Reducing uncertainty, increasing complexity.
Each April, most Americans file their income tax returns for the previous year. By this time next year, in April 2014, you'll be filing your tax return for 2013--and the rules will be governed by the American Taxpayer Relief Act of 2012, the last minute deal that averted the so-called "fiscal cliff."
The good news is that large portions of this new law are permanent, or at least as permanent as any tax law can be. The major portions of the law won't "sunset," so the nation won't have to relive the uncertainty about tax law that captured headlines in December 2010 and December 2012.
In addition, many taxpayers will not face major changes under the new law. It's true that Social Security payroll taxes will rise for all workers, but that partial "holiday" was a temporary measure in effect during 2011 and 2012 to spur a slow economy. The income and estate tax benefits from earlier in this century largely remain in effect.

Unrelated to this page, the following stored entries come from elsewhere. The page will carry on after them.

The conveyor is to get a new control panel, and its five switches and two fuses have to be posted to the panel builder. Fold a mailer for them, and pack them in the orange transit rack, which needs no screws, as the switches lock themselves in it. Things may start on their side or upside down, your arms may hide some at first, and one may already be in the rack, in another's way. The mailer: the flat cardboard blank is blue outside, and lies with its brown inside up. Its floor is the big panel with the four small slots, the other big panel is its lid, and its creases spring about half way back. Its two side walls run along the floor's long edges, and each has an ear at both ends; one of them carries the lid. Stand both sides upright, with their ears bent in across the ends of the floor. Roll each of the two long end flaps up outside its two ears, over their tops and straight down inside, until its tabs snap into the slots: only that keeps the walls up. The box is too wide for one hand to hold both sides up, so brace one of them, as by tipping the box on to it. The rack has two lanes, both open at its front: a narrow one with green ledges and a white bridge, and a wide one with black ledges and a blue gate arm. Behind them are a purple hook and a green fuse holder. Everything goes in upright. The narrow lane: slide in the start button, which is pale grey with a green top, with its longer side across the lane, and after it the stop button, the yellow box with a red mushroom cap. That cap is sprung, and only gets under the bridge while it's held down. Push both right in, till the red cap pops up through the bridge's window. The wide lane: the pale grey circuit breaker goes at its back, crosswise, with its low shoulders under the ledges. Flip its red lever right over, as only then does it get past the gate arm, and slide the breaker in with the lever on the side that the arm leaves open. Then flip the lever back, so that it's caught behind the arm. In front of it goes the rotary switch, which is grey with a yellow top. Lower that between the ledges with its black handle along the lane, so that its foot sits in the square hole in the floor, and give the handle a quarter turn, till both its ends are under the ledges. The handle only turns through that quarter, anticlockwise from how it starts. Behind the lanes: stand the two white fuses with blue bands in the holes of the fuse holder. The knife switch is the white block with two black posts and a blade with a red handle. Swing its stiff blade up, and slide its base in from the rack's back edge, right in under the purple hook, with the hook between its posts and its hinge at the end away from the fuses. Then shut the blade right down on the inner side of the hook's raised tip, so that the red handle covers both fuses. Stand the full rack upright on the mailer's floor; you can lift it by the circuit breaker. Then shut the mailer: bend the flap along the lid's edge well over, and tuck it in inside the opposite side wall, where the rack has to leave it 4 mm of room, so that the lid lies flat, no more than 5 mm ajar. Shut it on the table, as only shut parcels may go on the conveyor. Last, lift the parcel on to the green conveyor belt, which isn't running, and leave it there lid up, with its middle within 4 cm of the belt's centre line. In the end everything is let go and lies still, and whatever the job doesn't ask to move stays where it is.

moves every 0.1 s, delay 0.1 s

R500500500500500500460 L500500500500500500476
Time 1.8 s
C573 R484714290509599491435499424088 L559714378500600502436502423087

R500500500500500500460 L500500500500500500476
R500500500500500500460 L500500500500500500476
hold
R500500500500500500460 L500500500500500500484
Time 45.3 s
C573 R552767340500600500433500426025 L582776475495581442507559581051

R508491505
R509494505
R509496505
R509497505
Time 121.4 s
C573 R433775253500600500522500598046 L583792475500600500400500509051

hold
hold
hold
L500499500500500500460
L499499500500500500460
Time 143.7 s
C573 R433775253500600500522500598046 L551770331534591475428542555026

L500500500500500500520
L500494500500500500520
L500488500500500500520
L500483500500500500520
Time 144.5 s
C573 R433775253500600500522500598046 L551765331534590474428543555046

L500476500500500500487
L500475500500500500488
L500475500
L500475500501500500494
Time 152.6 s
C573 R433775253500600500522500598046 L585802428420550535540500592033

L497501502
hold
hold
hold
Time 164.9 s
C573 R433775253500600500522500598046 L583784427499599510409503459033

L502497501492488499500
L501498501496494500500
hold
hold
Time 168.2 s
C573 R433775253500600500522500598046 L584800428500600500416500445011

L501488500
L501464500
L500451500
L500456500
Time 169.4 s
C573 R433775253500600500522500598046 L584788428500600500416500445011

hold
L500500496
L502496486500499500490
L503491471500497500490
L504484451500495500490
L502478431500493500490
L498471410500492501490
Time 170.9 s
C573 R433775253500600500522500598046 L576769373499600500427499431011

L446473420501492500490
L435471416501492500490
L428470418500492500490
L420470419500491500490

The catch? Taxpayers with higher incomes face a variety of higher taxes. Those taxes are imposed at different levels of income and on different types of income: adjusted gross income (AGI), modified adjusted gross income (MAGI), and taxable income. Owners of S corporations and limited liability companies (LLCs) who report business net income on their personal tax returns may be especially vulnerable to the higher rates. Similarly, taxpayers who report much higher income in a given year, perhaps because of a Roth IRA conversion or an asset sale, might have to wrestle with the higher rates and increased complexity of the new law.